With a sincere try and effort your aerobic system will develop.  You'll get faster in lower zones.  Over time the zone that you were running 10:30/min miles in will become 8:30/min miles.  I explained this to one of my friends as moving the floor down instead of trying to push the ceiling up as she struggled with the same thing just this past fall.  If we think of the ceiling as our max heart rate there is really no way we can push that up.  With age our max heart rate will even begin to decrease, so it is in our best interest to move the floor down and teach our bodies to run at lower heart rates, thereby creating a more efficient aerobic system.

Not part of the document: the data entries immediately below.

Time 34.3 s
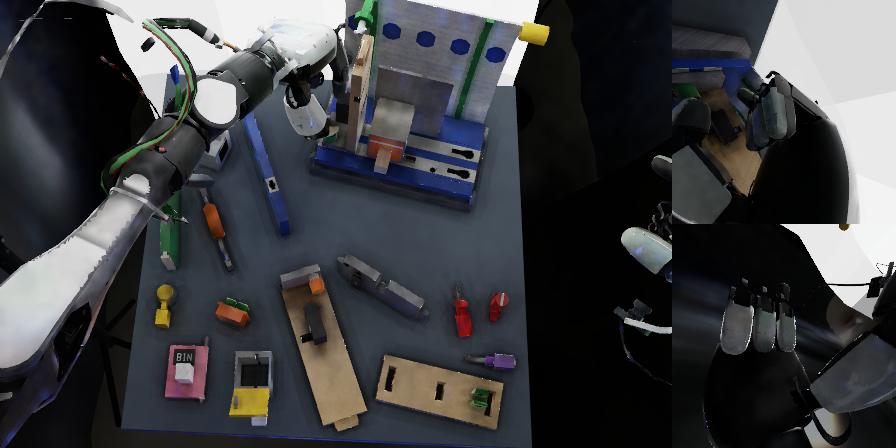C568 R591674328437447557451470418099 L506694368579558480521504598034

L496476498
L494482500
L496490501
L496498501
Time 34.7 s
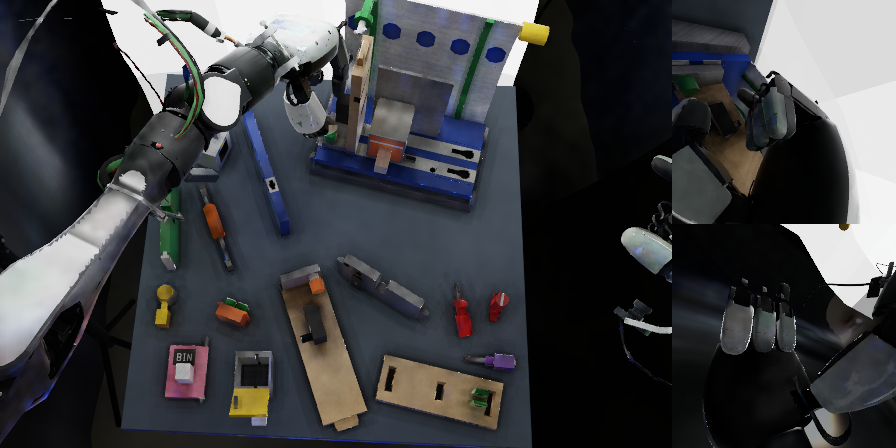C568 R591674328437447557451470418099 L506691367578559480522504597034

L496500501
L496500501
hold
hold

Almost a year ago my coach asked me to trust her and give her just a few months.  I did, I went all in (I was nervous as heck I'd come out slower than molasses)....and it's all been completely worth it.  In 2014 I made more improvements than I ever thought possible.  I PR'd every distance that I raced.  My race results were better than I had thought possible at the beginning of the year.  As difficult as the first couple months were, the results and the fitness gains made were completely worth the struggle at the beginning of the year.

******

I just finished my first week of lactate threshold testing for 2015.   It's amazing looking back and comparing the results to my first tests of 2014.  There's still plenty of room for improvement but it's nice seeing things come along in a concrete sort of way.  I spent the first few weeks of the year slowing down, getting back into the zones, and getting prepared for an exciting year ahead.

I've also had the privilege of helping or at least attempting to help a few friends, patients, training buddies along that have recently started with heart rate training.  The first few months of 2014 there were plenty of doubts, plenty of tears, and more than enough frustrations on my end.  There were even some doubts as I started back to it this year and some disbelief that my body would come back around.  Once again, I was reminded, it truly is amazing what this incredible machine (aka the human body) is capable of.